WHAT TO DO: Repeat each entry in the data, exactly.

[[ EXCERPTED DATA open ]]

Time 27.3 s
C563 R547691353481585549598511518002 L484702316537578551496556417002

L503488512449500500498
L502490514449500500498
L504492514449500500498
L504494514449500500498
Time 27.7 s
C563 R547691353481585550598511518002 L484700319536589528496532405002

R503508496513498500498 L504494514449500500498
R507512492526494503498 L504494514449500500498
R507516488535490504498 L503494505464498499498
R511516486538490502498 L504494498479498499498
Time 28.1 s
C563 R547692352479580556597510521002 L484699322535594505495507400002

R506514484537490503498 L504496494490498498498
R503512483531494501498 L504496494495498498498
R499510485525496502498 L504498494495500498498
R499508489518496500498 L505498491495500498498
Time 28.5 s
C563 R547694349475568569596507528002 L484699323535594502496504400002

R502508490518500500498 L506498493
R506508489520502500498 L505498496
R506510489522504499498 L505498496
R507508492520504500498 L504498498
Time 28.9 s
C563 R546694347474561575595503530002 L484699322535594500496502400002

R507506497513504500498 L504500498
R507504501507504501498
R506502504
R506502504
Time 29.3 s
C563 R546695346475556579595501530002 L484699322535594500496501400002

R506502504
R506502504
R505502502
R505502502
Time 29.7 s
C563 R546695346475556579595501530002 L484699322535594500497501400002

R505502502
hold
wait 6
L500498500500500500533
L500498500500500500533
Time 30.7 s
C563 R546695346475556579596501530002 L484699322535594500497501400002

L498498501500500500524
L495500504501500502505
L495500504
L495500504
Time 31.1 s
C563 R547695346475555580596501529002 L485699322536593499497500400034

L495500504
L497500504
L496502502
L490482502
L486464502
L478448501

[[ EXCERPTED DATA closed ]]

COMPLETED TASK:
Time 27.3 s
C563 R547691353481585549598511518002 L484702316537578551496556417002

L503488512449500500498
L502490514449500500498
L504492514449500500498
L504494514449500500498
Time 27.7 s
C563 R547691353481585550598511518002 L484700319536589528496532405002

R503508496513498500498 L504494514449500500498
R507512492526494503498 L504494514449500500498
R507516488535490504498 L503494505464498499498
R511516486538490502498 L504494498479498499498
Time 28.1 s
C563 R547692352479580556597510521002 L484699322535594505495507400002

R506514484537490503498 L504496494490498498498
R503512483531494501498 L504496494495498498498
R499510485525496502498 L504498494495500498498
R499508489518496500498 L505498491495500498498
Time 28.5 s
C563 R547694349475568569596507528002 L484699323535594502496504400002

R502508490518500500498 L506498493
R506508489520502500498 L505498496
R506510489522504499498 L505498496
R507508492520504500498 L504498498
Time 28.9 s
C563 R546694347474561575595503530002 L484699322535594500496502400002

R507506497513504500498 L504500498
R507504501507504501498
R506502504
R506502504
Time 29.3 s
C563 R546695346475556579595501530002 L484699322535594500496501400002

R506502504
R506502504
R505502502
R505502502
Time 29.7 s
C563 R546695346475556579595501530002 L484699322535594500497501400002

R505502502
hold
wait 6
L500498500500500500533
L500498500500500500533
Time 30.7 s
C563 R546695346475556579596501530002 L484699322535594500497501400002

L498498501500500500524
L495500504501500502505
L495500504
L495500504
Time 31.1 s
C563 R547695346475555580596501529002 L485699322536593499497500400034

L495500504
L497500504
L496502502
L490482502
L486464502
L478448501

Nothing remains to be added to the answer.